2Cor 3,15 – 4,1. 3-6; Sal 84; Mt 5, 20-26

«Y si uno llama a su hermano «imbécil», tendrá que comparecer ante el Sanedrín, y si lo llama «renegado», merece la condena del fuego.» Cuando éramos niños, a mis hermanos y a mí se nos infundió un sano temor al insulto. Las palabras ofensivas no podían ser pronunciadas en mi casa sin recibir a cambio un severo castigo. Por eso, cuando, entre nosotros, alguno era insultado por su hermano, la venganza, más que en devolver el insulto, consistía en denunciar el delito a la autoridad paterna. Era complicado desvelarlo y evitar pronunciar la palabra prohibida; por eso, apenas musitada la primera sílaba, añadíamos un genérico «… y lo que sigue» perfectamente entendido por nuestro padre. En una ocasión, uno de nosotros llamó «canalla» al otro, y la víctima acudió a mi padre llorando (el dramatismo siempre provocaba un castigo más severo): «papá, mi hermano me ha llamado cana y lo que sigue»… Mi padre se palpó los cabellos, que ya blanqueaban, supongo que intentando encontrar «lo que sigue».

No estoy seguro de que el Juicio Final consista en una escena parecida. Más bien creo que faltamos al respeto al evangelio cuando entresacamos una frase y la leemos aisladamente, sin reparar en el discurso que la hace llegar hasta nosotros. Leamos, al menos, el párrafo desde el principio: «Habéis oído que se dijo a los antiguos: «No matarás», y el que mate será procesado.» La ley antigua, como nuestras modernas leyes penales, censuraba una conducta; una conducta gravísima, pero una conducta al fin y al cabo. Jesús irá más allá, y situará el punto de referencia dentro del mismo corazón humano, del que nacen todas las obras y al que se deben tantas omisiones: «Todo el que esté peleado con su hermano será procesado». Esto no puede castigarlo ningún código penal, porque no existe autoridad alguna en esta tierra que tenga acceso al corazón del hombre.

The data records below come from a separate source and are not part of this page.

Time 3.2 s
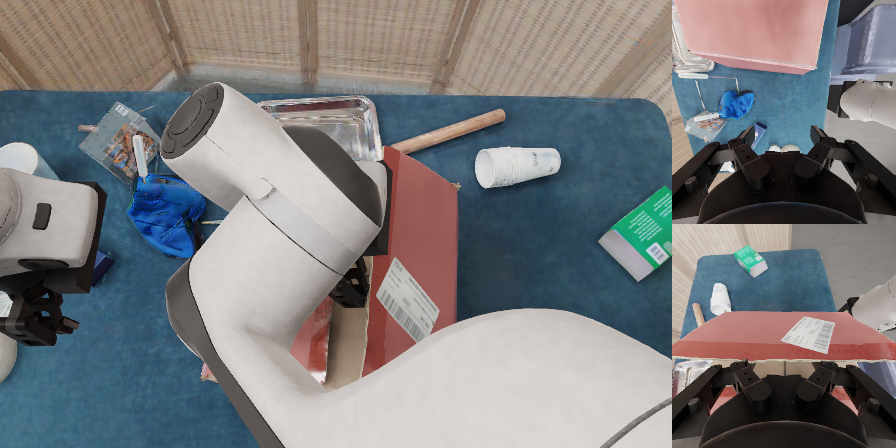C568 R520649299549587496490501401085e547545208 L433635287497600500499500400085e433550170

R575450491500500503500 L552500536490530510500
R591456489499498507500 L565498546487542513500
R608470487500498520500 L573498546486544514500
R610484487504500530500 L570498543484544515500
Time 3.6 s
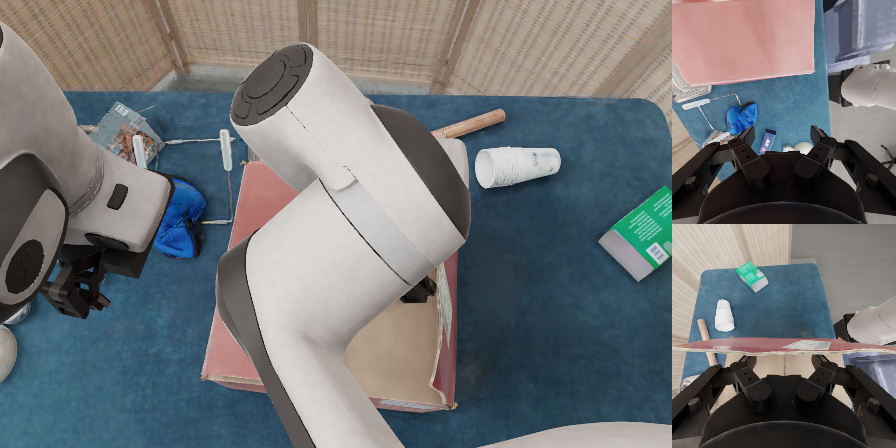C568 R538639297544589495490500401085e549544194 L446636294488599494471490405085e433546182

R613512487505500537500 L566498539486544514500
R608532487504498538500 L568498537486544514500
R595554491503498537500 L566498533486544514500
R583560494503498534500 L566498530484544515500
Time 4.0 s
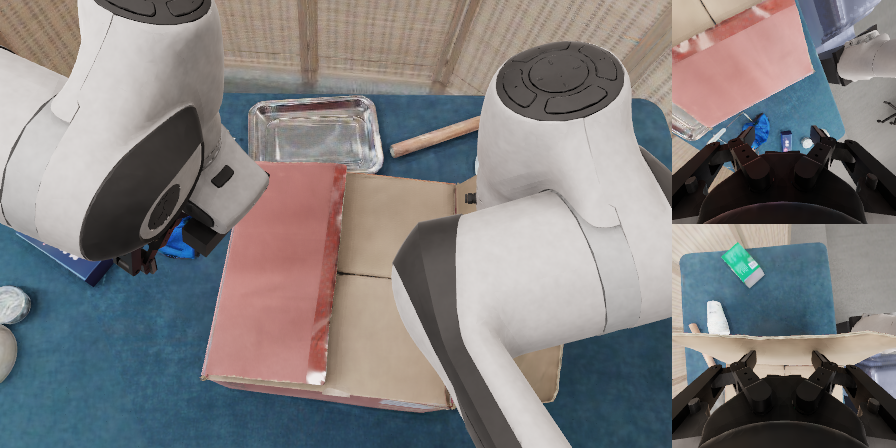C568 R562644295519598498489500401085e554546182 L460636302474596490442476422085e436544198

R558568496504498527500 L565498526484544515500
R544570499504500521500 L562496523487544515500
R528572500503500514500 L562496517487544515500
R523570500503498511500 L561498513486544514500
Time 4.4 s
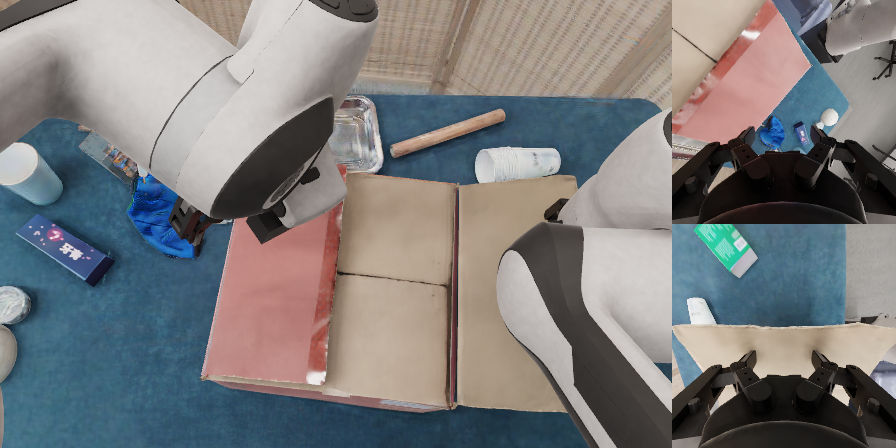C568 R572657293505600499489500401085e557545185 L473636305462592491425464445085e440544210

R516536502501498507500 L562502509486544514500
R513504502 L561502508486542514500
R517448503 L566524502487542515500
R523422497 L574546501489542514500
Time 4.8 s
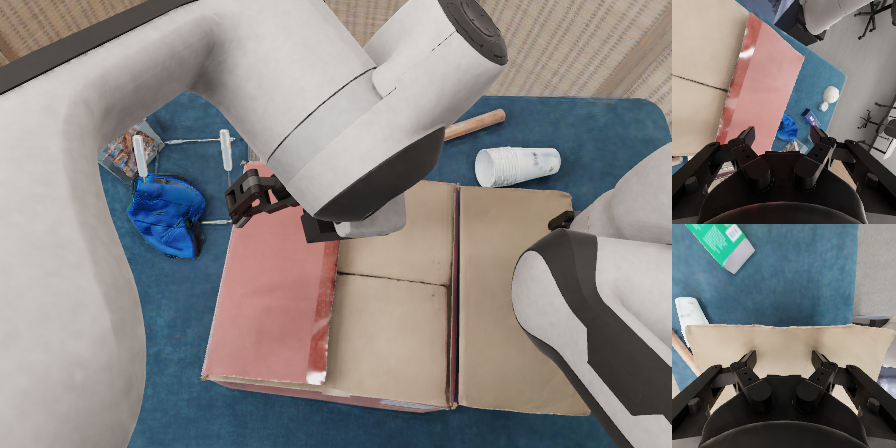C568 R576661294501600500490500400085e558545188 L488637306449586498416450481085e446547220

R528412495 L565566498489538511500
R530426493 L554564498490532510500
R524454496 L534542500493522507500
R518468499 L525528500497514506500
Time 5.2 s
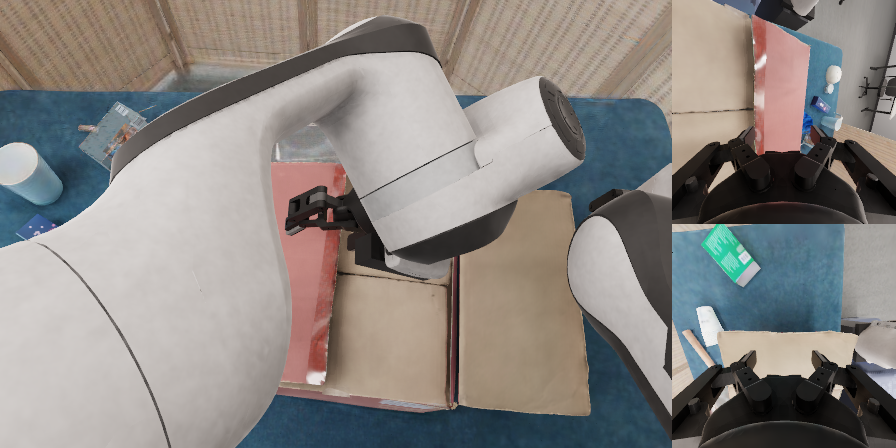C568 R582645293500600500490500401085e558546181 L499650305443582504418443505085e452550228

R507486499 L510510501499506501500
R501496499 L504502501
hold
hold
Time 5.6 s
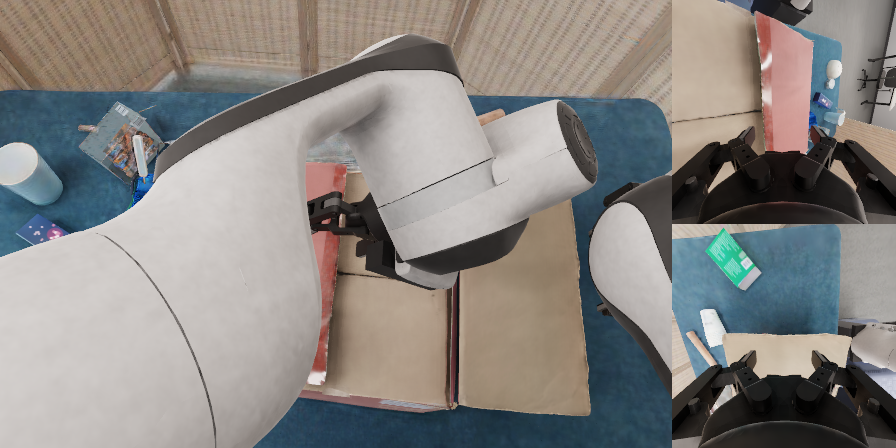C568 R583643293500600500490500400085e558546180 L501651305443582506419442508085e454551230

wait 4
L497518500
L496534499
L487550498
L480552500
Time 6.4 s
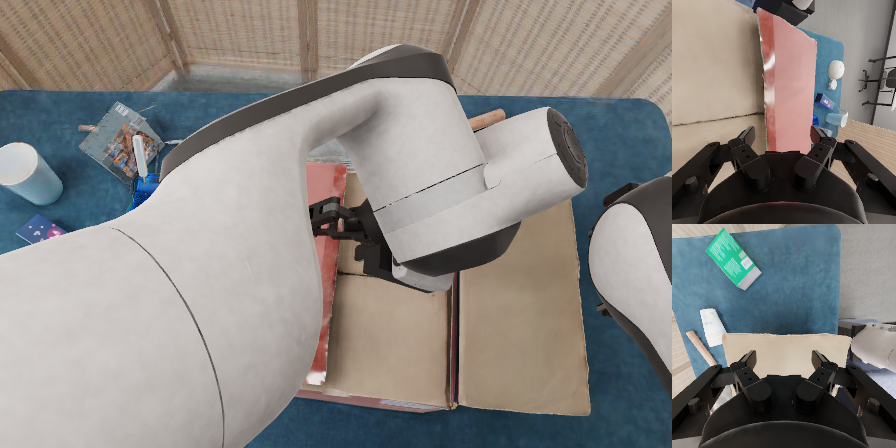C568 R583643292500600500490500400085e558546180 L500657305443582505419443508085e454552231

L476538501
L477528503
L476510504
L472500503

Sin embargo Jesús nos anuncia que, en virtud de esta Nueva Ley, seremos juzgados por el bien o el mal que resida en nuestros corazones, aún antes de que ese bien o ese mal se manifiesten en las obras. Aunque quien consiente en odiar a su hermano no lo mate, aunque tan sólo lo insulte, será reprendido con la misma dureza que si hubiera acabado con su vida. No es, por tanto, el insulto lo que provoca la ira de Dios. Hay insultos que nacen del cariño; el mismo Jesús «insultó» amorosísimamente a los suyos en muchas ocasiones llamándoles «incrédulos», «necios», «torpes»… Y a Herodes lo llamó «zorra». Eran -si me permites emplear esta expresión- insultos de madre, lamentos cariñosos y zarandeos tiernísimos destinados a despertar a sus pequeños. Lo que provoca la ira de Dios es ese odio, secreto o manifiesto, que a veces se expresa en un asesinato, y otras en una simple mirada, en una de esas «miradas que matan».

El Corazón de María es un remanso de Espíritu; el él sólo caben los sentimientos de Cristo. Pero temo y a la vez espero que, cuando me reciba en sus brazos, sonriendo me llamará «tonto»… Bueno, «ton»… y lo que sigue.